Djan smiled. “Oh, I’m human, of human cells. And superior-I would have been destroyed otherwise-efficiently engineered for intelligence and trained to serve the state. My intelligence then advised me that I was being used, and I disliked it. So I found my moment and turned on the state.” She finished the drink and set it aside. “But you wouldn’t like separation from humanity. Good. That may keep you from trying to cut my throat.”
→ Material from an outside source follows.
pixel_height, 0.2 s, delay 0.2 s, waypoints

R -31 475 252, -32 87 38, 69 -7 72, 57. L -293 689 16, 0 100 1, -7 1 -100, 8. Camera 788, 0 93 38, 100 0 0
“Am I free to leave, then?”

“Not so easily, not so easily. I had considered perhaps giving you quarters in the Afen. There are rooms upstairs, only accessible from here. In such isolation you could do no possible harm. Instinct-something-says that would be the best way to dispose of you.”

“Please,” he said, rationally, shamelessly, for he had long since made up his mind that he had nothing to gain in Nephane by antagonizing Djan. .”If Elas will have me, let me go back there.”

“In a few days I will consider that. I only want you to know your alternatives.”

“And what until then?”

“You’re going to learn the nemet language. I have things all ready for you.”

“No,” he said instantly. “No. I don’t need any mechanical helps.”

“I am a medic, among other things. I’ve never known the teaching apparatus abused without it doing permanent damage. No. Ruining the mind of the only other human would be a waste. I shall merely allow you access to the apparatus and you may choose your own rate.”

“Then why do you insist?”

“Because your objection creates an unnecessary problem for you, which I insist be solved. I am giving you a chance to live outside. So I make it a fair chance, an honest chance; I wish you success. I no longer serve the purposes of the Hanan, so I refuse to be programmed into a course of action I do not choose. And likewise, if it becomes clear to me that you are becoming a nuisance to me, don’t think you can plead ignorance and evade the consequences. I am removing your excuses, you see. And if I must, I will call you in or kill you. Don’t doubt it for a moment.”

“It is,” he said, “a fairer attitude than I would have expected of you. I would be easier in my mind if I understood you.”

“All my motives are selfish,” she said. “At least in the sense that all I do serves my own purposes. If I once perceive you are working against those purposes, you are done. If I perceive that you are compatible with them, you will find no difficulty. I think that is as clear as I can make it, Mr. Morgan.”